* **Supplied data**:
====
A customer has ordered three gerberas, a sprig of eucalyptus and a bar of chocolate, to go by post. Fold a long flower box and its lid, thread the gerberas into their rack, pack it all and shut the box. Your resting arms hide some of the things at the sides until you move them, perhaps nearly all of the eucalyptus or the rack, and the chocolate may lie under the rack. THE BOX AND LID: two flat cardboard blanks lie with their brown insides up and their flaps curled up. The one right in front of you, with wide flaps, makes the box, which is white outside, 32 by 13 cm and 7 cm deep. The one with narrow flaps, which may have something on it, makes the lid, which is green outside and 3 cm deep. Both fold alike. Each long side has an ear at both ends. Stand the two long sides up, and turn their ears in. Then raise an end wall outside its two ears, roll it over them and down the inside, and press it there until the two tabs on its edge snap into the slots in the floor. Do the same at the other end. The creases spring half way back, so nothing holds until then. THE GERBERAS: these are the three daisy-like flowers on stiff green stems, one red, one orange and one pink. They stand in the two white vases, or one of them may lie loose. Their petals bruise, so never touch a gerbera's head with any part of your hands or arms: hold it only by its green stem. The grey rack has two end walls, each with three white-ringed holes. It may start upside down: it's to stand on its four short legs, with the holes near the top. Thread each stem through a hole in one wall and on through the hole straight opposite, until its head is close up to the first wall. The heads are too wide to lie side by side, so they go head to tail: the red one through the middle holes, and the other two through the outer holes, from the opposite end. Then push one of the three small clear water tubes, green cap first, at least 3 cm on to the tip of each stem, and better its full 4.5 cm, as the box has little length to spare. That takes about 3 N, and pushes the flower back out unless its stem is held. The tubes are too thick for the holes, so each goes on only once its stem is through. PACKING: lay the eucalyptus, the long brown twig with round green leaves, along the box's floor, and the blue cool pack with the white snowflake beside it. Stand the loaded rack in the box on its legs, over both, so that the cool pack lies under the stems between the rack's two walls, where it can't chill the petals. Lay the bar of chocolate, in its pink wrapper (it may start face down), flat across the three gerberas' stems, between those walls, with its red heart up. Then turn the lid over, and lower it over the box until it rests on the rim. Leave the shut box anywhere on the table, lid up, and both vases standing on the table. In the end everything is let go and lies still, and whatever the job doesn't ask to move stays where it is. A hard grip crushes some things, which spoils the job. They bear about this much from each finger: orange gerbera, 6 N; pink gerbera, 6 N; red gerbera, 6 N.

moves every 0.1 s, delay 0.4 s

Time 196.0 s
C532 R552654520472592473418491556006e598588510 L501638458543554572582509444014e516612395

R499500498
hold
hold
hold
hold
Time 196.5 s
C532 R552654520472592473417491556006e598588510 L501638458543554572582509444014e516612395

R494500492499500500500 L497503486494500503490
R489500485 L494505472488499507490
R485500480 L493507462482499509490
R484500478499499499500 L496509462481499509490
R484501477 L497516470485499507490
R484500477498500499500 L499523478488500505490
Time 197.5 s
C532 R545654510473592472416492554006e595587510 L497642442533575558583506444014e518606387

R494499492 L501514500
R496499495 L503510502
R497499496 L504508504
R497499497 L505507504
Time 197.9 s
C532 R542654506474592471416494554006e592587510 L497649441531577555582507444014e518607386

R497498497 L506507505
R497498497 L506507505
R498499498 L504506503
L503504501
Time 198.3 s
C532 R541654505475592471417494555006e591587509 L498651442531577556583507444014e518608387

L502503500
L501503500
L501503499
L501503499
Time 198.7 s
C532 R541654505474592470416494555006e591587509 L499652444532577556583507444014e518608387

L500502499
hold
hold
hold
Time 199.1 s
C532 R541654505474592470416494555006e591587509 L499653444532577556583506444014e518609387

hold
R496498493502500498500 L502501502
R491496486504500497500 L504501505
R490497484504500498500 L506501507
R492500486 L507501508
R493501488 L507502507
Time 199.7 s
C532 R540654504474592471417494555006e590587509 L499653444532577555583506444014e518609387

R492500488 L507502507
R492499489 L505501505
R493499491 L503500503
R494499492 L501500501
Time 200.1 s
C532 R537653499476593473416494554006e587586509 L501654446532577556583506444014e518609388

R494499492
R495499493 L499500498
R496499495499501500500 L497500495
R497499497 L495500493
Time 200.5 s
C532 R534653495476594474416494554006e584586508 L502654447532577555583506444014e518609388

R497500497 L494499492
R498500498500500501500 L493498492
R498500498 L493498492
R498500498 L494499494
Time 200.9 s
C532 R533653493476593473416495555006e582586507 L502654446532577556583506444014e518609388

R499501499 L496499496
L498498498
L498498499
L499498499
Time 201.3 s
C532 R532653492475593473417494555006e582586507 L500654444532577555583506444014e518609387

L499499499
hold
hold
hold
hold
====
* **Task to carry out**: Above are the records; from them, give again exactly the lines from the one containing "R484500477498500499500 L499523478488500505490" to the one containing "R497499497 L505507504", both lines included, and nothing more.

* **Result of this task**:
R484500477498500499500 L499523478488500505490
Time 197.5 s
C532 R545654510473592472416492554006e595587510 L497642442533575558583506444014e518606387

R494499492 L501514500
R496499495 L503510502
R497499496 L504508504
R497499497 L505507504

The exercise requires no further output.